Eyigoz, E., Courson, M., Sedeño, L., Rogg, K., Orozco-Arroyave, J. R., Nöth, E., Skodda, S., Trujillo, N., Rodríguez, M., Rusz, J., Muñoz, E., Cardona, J. F., Herrera, E., Hesse, E., Ibáñez, A., Cecchi, G. & García, A. M. (2020). From discourse to pathology: Automatic identification of Parkinson’s disease patients via morphological measures across three languages. Cortex 132, 191-205. doi: https://doi.org/10.1016/j.cortex.2020.08.020

29 de septiembre 2020

Abstract:

Embodied cognition research on Parkinson’s disease (PD) points to disruptions of frontostriatal language functions as sensitive targets for clinical assessment.

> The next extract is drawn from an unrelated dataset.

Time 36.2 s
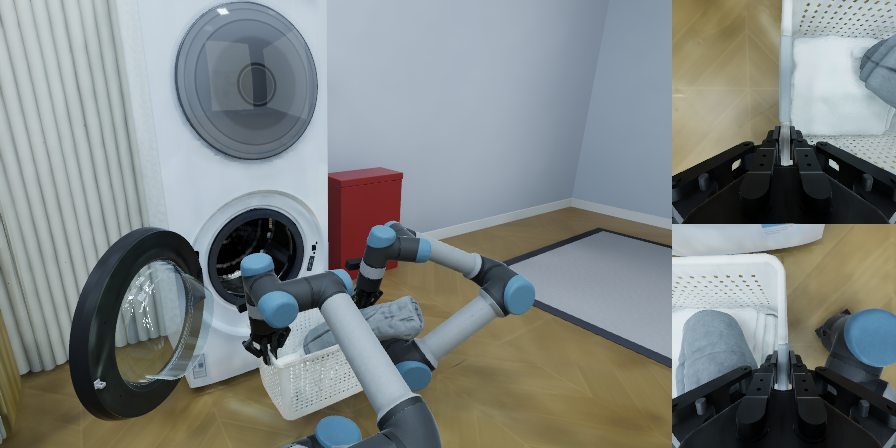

However, no existing approach has been tested for crosslinguistic validity, let alone by combining naturalistic tasks with machine-learning tools. To address these issues, we conducted the first classifier-based examination of morphological processing (a core frontostriatal function) in spontaneous monologues from PD patients across three typologically different languages. The study comprised 330 participants, encompassing speakers of Spanish (61 patients, 57 matched controls), German (88 patients, 88 matched controls), and Czech (20 patients, 16 matched controls). All subjects described the activities they perform during a regular day, and their monologues were automatically coded via morphological tagging, a computerized method that labels each word with a part-of-speech tag (e.g., noun, verb) and specific morphological tags (e.g., person, gender, number, tense). The ensuing data were subjected to machine-learning analyses to assess whether differential morphological patterns could classify between patients and controls and reflect the former’s degree of motor impairment. Results showed robust classification rates, with over 80% of patients being discriminated from controls in each language separately. Moreover, the most discriminative morphological features were associated with the patients’ motor compromise (as indicated by Pearson r correlations between predicted and collected motor impairment scores that ranged from moderate to moderate-to-strong across languages). Taken together, our results suggest that morphological patterning, an embodied frontostriatal domain, may be distinctively affected in PD across languages and even under ecological testing conditions.